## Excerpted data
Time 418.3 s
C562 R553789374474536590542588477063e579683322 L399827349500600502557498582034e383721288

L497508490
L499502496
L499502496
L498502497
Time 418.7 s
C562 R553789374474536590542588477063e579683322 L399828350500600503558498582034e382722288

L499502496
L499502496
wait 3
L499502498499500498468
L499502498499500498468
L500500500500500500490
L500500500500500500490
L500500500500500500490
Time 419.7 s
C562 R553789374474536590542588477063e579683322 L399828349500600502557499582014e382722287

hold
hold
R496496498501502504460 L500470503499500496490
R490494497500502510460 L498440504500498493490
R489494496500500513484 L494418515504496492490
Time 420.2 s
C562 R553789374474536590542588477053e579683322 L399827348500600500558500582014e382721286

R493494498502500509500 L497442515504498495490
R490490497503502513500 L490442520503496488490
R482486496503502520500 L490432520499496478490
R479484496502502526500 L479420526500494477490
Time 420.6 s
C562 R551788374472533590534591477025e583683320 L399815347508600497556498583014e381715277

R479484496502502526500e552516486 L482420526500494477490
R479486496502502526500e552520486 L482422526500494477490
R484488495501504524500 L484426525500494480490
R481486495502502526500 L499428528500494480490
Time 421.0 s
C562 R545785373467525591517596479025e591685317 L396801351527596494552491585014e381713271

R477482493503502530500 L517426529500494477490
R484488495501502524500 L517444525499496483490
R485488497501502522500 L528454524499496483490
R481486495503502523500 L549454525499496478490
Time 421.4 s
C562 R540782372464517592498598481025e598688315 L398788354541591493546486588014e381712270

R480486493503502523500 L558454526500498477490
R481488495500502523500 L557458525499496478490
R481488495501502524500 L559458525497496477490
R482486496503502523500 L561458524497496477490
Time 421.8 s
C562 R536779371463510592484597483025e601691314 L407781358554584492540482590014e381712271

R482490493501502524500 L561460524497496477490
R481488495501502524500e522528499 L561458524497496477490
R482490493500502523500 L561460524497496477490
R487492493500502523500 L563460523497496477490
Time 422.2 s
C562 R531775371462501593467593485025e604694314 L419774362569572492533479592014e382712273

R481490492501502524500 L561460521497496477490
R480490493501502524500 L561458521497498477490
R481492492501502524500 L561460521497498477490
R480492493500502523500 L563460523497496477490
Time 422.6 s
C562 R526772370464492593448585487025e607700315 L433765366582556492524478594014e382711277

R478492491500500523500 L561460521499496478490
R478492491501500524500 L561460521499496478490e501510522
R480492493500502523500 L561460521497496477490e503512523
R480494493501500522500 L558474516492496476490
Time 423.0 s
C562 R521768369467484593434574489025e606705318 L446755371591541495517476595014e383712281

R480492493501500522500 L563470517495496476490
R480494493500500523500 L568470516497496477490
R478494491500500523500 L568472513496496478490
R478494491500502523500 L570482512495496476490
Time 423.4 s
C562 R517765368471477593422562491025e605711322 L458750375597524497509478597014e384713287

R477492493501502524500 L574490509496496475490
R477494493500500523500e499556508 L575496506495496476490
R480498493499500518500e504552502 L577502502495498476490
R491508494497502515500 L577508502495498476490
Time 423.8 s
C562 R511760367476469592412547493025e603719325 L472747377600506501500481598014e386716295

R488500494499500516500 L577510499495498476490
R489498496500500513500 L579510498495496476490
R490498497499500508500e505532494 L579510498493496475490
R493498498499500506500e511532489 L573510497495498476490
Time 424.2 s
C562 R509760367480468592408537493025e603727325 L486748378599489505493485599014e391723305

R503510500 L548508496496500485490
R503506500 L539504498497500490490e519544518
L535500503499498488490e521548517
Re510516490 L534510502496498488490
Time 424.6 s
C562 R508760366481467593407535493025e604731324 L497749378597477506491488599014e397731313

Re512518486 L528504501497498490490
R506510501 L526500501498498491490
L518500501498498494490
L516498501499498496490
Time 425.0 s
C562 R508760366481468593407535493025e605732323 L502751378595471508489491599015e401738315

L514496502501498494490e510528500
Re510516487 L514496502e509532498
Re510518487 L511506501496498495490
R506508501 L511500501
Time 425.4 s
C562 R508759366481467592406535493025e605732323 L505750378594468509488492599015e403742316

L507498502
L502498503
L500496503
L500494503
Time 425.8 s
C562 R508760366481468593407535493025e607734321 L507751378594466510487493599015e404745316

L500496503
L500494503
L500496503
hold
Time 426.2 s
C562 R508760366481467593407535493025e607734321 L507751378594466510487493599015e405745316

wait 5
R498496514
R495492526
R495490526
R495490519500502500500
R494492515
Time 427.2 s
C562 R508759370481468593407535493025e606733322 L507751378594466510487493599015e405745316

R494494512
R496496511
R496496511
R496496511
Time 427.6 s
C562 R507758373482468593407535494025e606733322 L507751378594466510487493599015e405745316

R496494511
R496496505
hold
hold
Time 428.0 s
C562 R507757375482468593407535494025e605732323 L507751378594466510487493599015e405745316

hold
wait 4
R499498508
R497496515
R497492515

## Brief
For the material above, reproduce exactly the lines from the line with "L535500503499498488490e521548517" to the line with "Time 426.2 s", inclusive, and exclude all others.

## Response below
L535500503499498488490e521548517
Re510516490 L534510502496498488490
Time 424.6 s
C562 R508760366481467593407535493025e604731324 L497749378597477506491488599014e397731313

Re512518486 L528504501497498490490
R506510501 L526500501498498491490
L518500501498498494490
L516498501499498496490
Time 425.0 s
C562 R508760366481468593407535493025e605732323 L502751378595471508489491599015e401738315

L514496502501498494490e510528500
Re510516487 L514496502e509532498
Re510518487 L511506501496498495490
R506508501 L511500501
Time 425.4 s
C562 R508759366481467592406535493025e605732323 L505750378594468509488492599015e403742316

L507498502
L502498503
L500496503
L500494503
Time 425.8 s
C562 R508760366481468593407535493025e607734321 L507751378594466510487493599015e404745316

L500496503
L500494503
L500496503
hold
Time 426.2 s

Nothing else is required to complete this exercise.